Je l’appelle toujours ma nièce, mais nous ne sommes pas vraiment des parents de sang dans ce monde.
« Tu n’as pas à t’inquiéter. Luxon et moi nous occupons de tout. » J’avais paresseusement tendu la main pour toucher Luxon du doigt. Il prit cela comme une bonne excuse pour s’éloigner hors de ma portée.
« Ce que tu veux dire, c’est que je vais m’en occuper, puisque c’est moi qui fais toujours tout. Tout ce que tu fais, c’est de me refiler le travail, Maître », se plaignit-il.
Comme d’habitude, c’était un abruti détestable. « Je ne le fais que parce que j’ai confiance que tu feras du bon travail. »
« Bien que je sois une IA, j’ai le regret de t’informer que même à mes oreilles, ces mots sonnent creux. »
« Tsk, tsk. Tu es vraiment un cynique. Pourquoi ne pas prendre mes paroles au pied de la lettre pour une fois, hein ? En l’état, tu n’es même pas un peu attachant. »
« Tu ne mens peut-être pas, mais tu ne te soucies pas non plus de dire la vérité. Et tu veux que je te prenne au mot ? Je t’en prie, tu plaisantes. »
« Tu vois, pour une fois que je te fais un compliment, c’est comme ça que tu me le rends. Et dire que tu te plains toujours que je ne te félicite pas assez. » Je m’étais tourné vers Erica. « Tu vois comment il est ? »
Luxon se tourna également vers elle. « Erica, tu ne dois pas croire un mot de ce que dit cet homme. Il est peut-être plus âgé psychologiquement qu’il n’y paraît, ayant gardé des souvenirs de sa vie antérieure, mais il n’en reste pas moins un enfant qui refuse d’admettre ses propres sentiments. Si jamais tu as besoin de quelque chose, viens plutôt me voir. »

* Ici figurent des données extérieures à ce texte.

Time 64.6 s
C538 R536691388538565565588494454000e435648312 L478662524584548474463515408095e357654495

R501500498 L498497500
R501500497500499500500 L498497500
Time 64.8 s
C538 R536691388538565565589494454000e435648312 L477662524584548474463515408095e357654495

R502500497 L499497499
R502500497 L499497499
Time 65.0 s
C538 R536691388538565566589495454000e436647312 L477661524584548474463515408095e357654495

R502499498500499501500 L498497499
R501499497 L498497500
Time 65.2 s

« Hé, quelle est la grande idée !? C’est ma nièce, et tu es en train de m’affaiblir. Elle va perdre le respect de son oncle ! »
« Ne t’inquiète pas. Elle ne devrait pas en avoir pour toi en premier lieu. »

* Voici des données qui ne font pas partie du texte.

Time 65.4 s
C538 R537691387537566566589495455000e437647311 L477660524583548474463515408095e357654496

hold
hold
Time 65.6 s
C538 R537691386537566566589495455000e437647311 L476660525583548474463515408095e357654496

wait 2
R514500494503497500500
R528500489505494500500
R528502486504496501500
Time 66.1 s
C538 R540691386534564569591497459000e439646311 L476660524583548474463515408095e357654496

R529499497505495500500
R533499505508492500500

Ma main s’était élancée pour essayer de l’attraper, mais avant que je puisse arracher cet abruti de l’air, Erica se mit à rire. Nous nous étions figés et l’avions regardée.
Ses joues se colorèrent. « Mes excuses. Vous aviez l’air de vous amuser à vous chamailler. Je peux dire que, même si vous vous plaignez l’un de l’autre, vous êtes vraiment proches. »
Luxon et moi avions soufflé et nous étions détournés.
« Qui serait proche de cet abruti ? »
« Nous sommes simplement maître et serviteur. Rien de plus. »
Erica nous observa avec un léger sourire.
Quoi qu’il en soit, il semblerait que j’allais devoir faire quelque chose pour Rachel — pour le bien du royaume, bien sûr, mais aussi pour mon adorable nièce.